In a session held last Wednesday, the 4th, the National Congress overturned the presidential veto to art. 33 of Law 14.020/2020, related to the extension of the Social Security Contribution on Gross Revenue (“CPRB”) to 2021 from 17[1] sectors of the economy that, together, generate approximately 6 million jobs.
The so-called payroll tax relief regime was an alternative found by the Public Authorities in recent years to encourage the maintenance and creation of new jobs, as, in practice, it reduces the tax burden paid by the employer and makes the hiring process less expensive, especially in labor-intensive sectors.
This system allows companies to choose to collect the employer's social security contribution on a percentage that varies between 1% and 5.5% on gross revenue, instead of collecting the percentage of 20% on the payroll.
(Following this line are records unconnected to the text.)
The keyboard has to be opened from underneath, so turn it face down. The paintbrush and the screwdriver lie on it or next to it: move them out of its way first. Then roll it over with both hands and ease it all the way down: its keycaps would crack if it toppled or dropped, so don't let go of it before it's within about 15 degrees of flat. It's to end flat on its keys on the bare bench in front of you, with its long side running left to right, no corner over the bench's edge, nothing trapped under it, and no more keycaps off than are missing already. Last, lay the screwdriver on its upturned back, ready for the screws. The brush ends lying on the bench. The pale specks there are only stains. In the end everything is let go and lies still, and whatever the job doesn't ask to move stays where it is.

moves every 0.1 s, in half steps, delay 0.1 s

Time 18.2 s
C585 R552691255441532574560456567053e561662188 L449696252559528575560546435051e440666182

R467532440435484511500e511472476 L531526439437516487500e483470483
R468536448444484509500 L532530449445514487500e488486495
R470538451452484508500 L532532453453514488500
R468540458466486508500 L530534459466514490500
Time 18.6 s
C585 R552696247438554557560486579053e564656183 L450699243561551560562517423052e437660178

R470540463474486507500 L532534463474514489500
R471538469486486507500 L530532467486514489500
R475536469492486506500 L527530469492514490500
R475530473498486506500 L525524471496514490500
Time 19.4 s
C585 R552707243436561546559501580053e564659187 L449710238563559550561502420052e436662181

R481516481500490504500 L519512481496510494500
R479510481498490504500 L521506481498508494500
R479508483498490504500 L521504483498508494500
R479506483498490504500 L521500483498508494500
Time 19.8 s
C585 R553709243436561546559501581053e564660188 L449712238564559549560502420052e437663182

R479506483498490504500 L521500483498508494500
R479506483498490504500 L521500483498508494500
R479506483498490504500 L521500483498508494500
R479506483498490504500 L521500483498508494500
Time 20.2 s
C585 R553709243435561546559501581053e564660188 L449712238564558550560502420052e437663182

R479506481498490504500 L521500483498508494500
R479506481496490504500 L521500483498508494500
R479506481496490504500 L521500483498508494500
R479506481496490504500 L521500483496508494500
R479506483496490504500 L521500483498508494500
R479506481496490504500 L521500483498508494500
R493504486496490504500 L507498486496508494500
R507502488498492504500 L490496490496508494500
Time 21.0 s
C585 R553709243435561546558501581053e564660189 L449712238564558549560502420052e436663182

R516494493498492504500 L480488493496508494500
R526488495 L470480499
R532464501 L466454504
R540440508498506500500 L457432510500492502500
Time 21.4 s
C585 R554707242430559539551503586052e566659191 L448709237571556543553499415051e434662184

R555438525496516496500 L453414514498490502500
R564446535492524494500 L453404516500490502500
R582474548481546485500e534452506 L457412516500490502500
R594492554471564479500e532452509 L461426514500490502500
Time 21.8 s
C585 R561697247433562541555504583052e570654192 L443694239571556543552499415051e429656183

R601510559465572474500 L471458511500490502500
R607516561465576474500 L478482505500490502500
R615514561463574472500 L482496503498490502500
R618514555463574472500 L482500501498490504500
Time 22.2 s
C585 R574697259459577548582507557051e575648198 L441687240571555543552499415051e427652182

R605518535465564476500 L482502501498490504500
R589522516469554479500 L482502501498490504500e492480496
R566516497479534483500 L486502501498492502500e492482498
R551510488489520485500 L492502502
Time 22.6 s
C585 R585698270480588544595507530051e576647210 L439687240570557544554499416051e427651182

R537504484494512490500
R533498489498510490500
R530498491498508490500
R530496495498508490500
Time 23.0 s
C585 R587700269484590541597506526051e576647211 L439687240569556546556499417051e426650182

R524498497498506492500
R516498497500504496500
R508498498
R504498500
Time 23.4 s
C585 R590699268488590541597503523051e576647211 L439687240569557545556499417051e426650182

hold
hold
According to information presented by the Ministry of Economy, it is estimated that the impact of this extension on public coffers could reach R$4.9 billion, given the lack of a specific source to compensate for this loss in revenue.
Our tax team remains available to clarify any questions regarding this matter.
[1] Footwear; Call Center; Communication; Clothing/Clothing; Civil Construction; Construction companies and infrastructure works; Leather; Vehicle and body manufacturing; Machinery and equipment; Animal protein; Textile; Information technology (“IT”); Communication technology (“ICT”); Integrated circuit design; Metro-rail passenger transport; Public road transport; and Road freight transport.